3
$\begingroup$

Show that if the sequence $X_1, X_2,\ldots$ converges to a constant $\theta$ in probability then it converges to $\theta$ in distribution

Can't seem to figure it out. Any assistance would be greatly appreciated!

  • 1
    It's worth noting that the converse is also true.2011-10-31

1 Answers 1

6

A characterization of convergence in distribution of $(X_n)$ to $\theta$ is the fact that $\mathrm E(h(X_n))\to h(\theta)$ for every continuous bounded function $h$. Once you start with this, the road is clear: decompose the difference $\mathrm E(h(X_n)-h(\theta))$ into a part where $X_n$ is close to $\theta$ and a part where $X_n$ is not.
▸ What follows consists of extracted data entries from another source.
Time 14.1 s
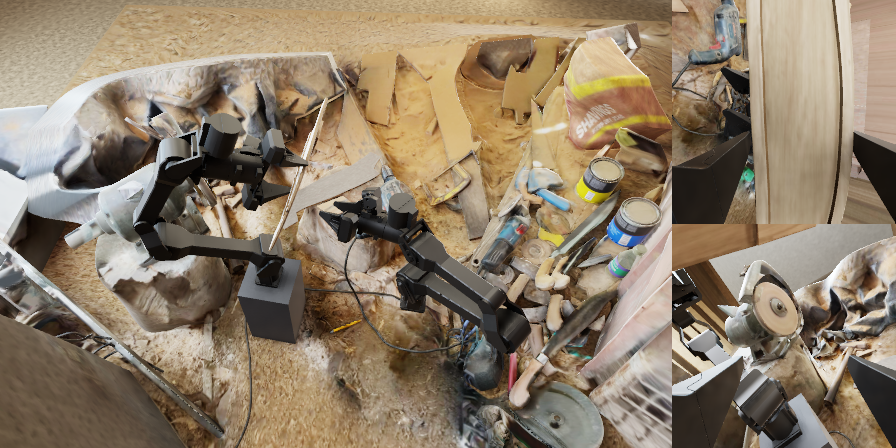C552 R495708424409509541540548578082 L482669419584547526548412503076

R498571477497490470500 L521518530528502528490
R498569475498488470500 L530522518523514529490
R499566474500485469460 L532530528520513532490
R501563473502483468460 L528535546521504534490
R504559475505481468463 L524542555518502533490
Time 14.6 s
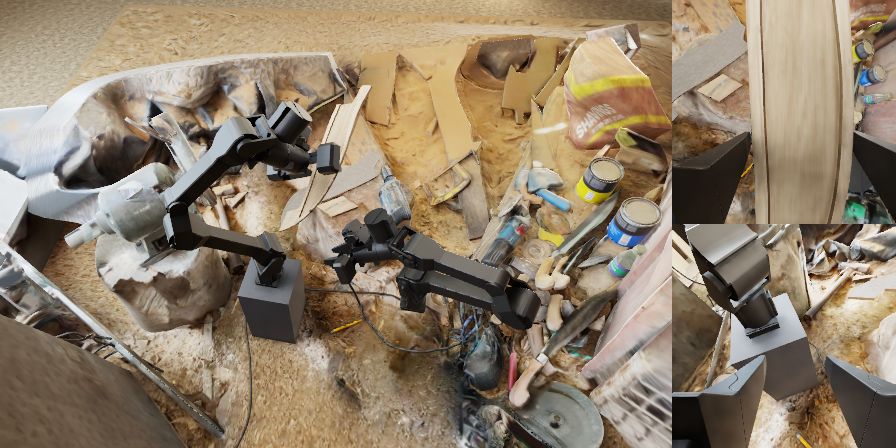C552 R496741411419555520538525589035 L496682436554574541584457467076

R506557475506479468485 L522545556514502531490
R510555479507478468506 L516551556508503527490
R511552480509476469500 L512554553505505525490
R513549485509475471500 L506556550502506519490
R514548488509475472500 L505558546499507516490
More precisely, assume that $|h(x)|\leqslant M$ for every $x$ and choose a positive $\varepsilon$. Since $h$ is continuous at $\theta$, there exists $\delta$ such that $|x-\theta|\leqslant \delta$ implies $|h(x)-h(\theta)|\leqslant\varepsilon$, hence $ |\mathrm E(h(X_n))-h(\theta)|\leqslant \mathrm E(|h(X_n)-h(\theta)|)\leqslant2M\mathrm P(|X_n-\theta|\geqslant\delta)+\varepsilon. $ When $n\to\infty$, $\mathrm P(|X_n-\theta|\geqslant\delta)\to0$ hence $\limsup|\mathrm E(h(X_n))-h(\theta)|\leqslant\varepsilon$. This holds for every positive $\varepsilon$ hence $\mathrm E(h(X_n))\to h(\theta)$.

Nota: This result (convergence in probability implies convergence in distribution) holds for every limit in probability, not necessarily deterministic. As @Nate mentioned in a comment, the reverse implication (convergence in distribution implies convergence in probability) is true as well, but only when the limit is almost surely constant.